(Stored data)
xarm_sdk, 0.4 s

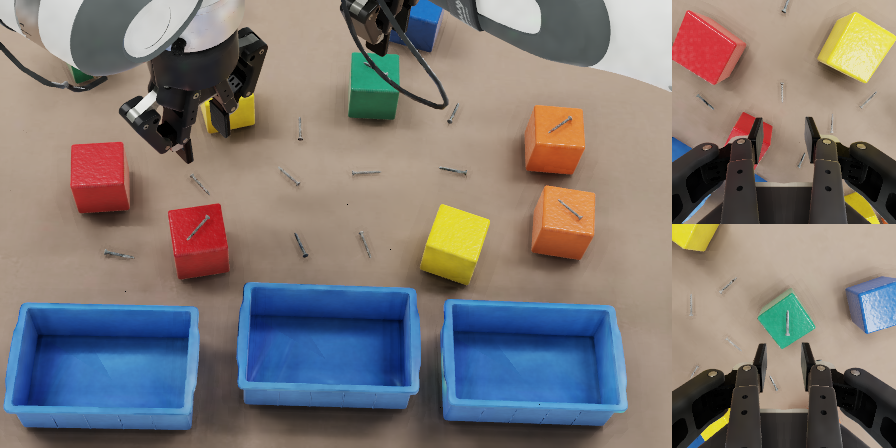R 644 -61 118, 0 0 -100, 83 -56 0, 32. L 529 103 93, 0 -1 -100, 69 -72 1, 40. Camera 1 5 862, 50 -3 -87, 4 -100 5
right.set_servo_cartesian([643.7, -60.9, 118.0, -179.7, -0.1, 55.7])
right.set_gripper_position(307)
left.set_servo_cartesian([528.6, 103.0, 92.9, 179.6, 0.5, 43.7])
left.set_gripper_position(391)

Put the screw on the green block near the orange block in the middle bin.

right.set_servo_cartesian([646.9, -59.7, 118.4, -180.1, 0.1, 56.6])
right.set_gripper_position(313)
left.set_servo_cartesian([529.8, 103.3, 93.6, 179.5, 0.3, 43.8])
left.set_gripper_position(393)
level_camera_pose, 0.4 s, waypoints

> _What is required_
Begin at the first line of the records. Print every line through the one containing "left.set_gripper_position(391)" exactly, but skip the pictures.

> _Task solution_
xarm_sdk, 0.4 s

R 644 -61 118, 0 0 -100, 83 -56 0, 32. L 529 103 93, 0 -1 -100, 69 -72 1, 40. Camera 1 5 862, 50 -3 -87, 4 -100 5
right.set_servo_cartesian([643.7, -60.9, 118.0, -179.7, -0.1, 55.7])
right.set_gripper_position(307)
left.set_servo_cartesian([528.6, 103.0, 92.9, 179.6, 0.5, 43.7])
left.set_gripper_position(391)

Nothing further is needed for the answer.